La gestion active offre un meilleur couple rendement/risque

Près de 80 % des investisseurs institutionnels français (contre 75% au niveau mondial) estiment que les conditions actuelles de marché sont plus favorables aux gérants actifs, soit 6% de plus qu’en 2015. Le pourcentage d’investisseurs institutionnels mondiaux envisageant de renforcer leur exposition aux stratégies passives a diminué. Alors qu’en 2015, 9% envisageaient de renforcer leur exposition aux stratégies passives au cours des trois prochaines années, ils ne sont désormais que 1% (à horizon 2019). Amenés à comparer les avantages respectifs de la gestion active et de la gestion passive, 86% des répondants mondiaux déclarent que la première permet de générer plus facilement de l’alpha. Ils sont 64% à penser que ce type de gestion offre un couple rendement/risque supérieur, 76% à penser qu’elle permet un meilleur accès aux opportunités sur les marchés émergents et 75% à estimer qu’elle facilite l’investissement ESG.

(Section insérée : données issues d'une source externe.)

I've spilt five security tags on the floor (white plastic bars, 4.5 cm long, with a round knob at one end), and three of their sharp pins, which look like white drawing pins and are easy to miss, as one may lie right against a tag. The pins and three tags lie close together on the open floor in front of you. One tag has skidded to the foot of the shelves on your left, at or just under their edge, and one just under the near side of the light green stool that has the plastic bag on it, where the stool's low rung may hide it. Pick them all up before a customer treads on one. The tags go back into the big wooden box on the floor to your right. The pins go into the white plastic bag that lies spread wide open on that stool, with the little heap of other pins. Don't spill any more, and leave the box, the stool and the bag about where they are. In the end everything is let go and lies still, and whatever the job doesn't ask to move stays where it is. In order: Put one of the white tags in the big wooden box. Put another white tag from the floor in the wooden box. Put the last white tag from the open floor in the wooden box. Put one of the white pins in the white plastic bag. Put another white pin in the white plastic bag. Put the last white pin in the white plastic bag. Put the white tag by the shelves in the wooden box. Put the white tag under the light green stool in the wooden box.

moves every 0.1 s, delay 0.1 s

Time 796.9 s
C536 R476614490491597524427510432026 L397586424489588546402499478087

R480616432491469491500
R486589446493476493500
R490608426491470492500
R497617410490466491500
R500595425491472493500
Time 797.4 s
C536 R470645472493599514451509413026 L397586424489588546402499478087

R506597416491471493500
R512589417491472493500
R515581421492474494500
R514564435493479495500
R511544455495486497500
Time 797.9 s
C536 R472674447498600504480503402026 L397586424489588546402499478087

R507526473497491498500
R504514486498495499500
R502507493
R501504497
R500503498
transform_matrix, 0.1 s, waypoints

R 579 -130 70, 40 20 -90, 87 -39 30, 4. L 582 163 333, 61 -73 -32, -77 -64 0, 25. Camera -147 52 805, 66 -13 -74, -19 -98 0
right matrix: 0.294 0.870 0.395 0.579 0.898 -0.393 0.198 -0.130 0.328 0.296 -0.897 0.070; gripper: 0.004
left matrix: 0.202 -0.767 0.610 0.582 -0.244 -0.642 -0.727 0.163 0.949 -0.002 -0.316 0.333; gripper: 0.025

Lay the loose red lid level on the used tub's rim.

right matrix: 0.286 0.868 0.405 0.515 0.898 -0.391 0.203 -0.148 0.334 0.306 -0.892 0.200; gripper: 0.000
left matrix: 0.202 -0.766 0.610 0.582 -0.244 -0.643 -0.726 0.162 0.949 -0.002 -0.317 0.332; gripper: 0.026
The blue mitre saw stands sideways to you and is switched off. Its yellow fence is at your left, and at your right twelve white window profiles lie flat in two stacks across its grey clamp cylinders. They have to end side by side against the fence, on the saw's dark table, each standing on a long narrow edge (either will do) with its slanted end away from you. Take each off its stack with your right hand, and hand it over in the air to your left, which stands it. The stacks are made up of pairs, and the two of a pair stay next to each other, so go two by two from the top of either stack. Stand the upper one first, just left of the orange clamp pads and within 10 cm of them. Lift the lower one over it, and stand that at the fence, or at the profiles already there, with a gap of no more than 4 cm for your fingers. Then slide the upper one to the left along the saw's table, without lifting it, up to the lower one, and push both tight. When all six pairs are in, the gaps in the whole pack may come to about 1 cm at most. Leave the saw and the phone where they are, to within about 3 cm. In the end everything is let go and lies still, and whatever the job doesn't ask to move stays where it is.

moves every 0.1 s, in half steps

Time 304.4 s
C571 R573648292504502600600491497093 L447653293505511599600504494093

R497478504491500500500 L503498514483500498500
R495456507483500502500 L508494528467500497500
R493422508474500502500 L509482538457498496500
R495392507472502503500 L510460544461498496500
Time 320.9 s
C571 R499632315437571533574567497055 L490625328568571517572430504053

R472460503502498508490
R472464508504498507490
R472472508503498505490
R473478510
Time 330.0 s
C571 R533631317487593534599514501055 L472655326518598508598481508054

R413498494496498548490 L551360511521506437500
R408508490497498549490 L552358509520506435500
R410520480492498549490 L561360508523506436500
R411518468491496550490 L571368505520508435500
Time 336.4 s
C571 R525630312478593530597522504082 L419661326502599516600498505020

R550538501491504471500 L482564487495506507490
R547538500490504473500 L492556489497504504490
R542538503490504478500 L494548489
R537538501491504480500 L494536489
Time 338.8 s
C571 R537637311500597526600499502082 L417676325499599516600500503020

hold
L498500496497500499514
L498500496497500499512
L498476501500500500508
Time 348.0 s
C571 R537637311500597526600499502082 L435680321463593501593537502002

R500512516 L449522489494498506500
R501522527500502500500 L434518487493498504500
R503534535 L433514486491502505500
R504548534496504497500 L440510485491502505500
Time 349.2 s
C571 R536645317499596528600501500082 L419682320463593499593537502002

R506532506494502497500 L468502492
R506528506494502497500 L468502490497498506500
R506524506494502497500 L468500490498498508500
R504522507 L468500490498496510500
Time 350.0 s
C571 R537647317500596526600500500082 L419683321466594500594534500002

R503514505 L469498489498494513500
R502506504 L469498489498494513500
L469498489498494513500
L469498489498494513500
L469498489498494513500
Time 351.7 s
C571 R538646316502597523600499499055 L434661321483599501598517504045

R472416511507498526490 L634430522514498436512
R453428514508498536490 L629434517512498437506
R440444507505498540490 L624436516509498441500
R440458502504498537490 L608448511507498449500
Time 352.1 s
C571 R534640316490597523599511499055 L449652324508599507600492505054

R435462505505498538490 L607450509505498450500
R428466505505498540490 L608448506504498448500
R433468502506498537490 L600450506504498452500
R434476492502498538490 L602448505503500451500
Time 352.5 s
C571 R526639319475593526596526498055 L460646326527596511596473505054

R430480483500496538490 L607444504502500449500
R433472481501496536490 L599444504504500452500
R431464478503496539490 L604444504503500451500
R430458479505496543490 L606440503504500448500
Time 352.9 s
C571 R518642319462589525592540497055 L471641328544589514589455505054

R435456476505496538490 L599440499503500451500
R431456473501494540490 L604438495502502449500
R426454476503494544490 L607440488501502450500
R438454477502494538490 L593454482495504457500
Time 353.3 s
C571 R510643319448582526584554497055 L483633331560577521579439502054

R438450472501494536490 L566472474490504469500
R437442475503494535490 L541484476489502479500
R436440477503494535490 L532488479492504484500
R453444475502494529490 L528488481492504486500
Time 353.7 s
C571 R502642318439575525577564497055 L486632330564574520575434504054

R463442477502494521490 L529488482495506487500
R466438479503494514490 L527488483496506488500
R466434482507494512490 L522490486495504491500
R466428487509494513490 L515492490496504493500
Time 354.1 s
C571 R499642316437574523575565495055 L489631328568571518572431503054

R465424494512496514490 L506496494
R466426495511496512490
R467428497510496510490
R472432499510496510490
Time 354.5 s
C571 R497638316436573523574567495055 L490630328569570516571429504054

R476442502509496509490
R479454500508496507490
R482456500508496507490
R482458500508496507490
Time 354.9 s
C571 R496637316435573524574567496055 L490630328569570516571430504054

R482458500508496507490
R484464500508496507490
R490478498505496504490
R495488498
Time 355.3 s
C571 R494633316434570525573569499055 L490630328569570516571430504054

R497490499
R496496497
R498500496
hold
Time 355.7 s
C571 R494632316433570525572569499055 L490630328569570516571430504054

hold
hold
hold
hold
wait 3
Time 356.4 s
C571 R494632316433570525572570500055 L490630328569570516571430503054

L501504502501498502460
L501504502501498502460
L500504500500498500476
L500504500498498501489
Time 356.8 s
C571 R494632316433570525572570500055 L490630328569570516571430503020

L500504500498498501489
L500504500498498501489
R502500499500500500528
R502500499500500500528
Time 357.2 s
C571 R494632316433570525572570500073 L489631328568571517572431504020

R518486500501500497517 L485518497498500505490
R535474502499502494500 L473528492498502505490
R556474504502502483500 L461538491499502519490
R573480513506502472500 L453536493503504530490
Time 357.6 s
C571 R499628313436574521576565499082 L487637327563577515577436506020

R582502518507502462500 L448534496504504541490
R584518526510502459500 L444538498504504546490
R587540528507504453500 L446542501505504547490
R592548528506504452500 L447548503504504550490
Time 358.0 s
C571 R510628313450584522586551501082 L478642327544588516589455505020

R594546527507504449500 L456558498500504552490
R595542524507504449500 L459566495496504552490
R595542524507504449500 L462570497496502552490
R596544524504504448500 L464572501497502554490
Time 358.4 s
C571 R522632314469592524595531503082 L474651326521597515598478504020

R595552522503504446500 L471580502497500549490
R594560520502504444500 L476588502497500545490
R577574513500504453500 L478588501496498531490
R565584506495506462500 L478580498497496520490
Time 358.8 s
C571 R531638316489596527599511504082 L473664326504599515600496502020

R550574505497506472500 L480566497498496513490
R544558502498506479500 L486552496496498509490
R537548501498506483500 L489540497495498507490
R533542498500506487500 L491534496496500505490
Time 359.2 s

Si les investisseurs reconnaissent les bienfaits de la gestion passive pour atteindre des objectifs spécifiques, ils considèrent aussi qu’elle peut se révéler problématique pour les investisseurs particuliers qui s’appuient largement sur la gestion indicielle. Pour 75% des investisseurs institutionnels français, les investisseurs individuels n’ont pas totalement conscience des risques liés à la gestion indicielle, entrainant ainsi un faux sentiment de sécurité quant à leurs investissements.

Le défi posé par les contraintes de passif

La gestion des contraintes de passif est le premier motif de préoccupation des investisseurs institutionnels dans le monde. 70% d’entre eux mettent en œuvre des stratégies de gestion actif-passif pour calibrer les dépenses futures en fonction des ventes d’actifs et des flux de revenu et, in fine, gérer le risque de liquidation. Ces stratégies reposent pour la plupart sur des titres à revenu fixe de qualité supérieure, mais les investisseurs institutionnels utilisent désormais un éventail d’instruments plus large dans le cadre de leur gestion ALM (Asset and Liability Management).

Parmi ces stratégies figurent les stratégies de couverture (47%), les obligations indexées sur l’inflation (44%) et les obligations classiques (37%). Les investisseurs institutionnels sont toutefois en demande d’options supplémentaires. Pour 77% des investisseurs institutionnels, les investissements alternatifs ont un rôle important à jouer dans la gestion des portefeuilles sous contrainte de passif, car ils offrent une diversification précieuse et permettent de réduire les risques.

Pour 62% des répondants mondiaux, malgré ces stratégies sous contrainte de passif, la plupart des établissements ne parviendront pas à atteindre leurs objectifs de long terme. 60% des investisseurs estiment qu’il y a un manque d’innovation dans ce domaine, mais ils ne sont que 41% à être prêts à payer une prime pour des solutions innovantes.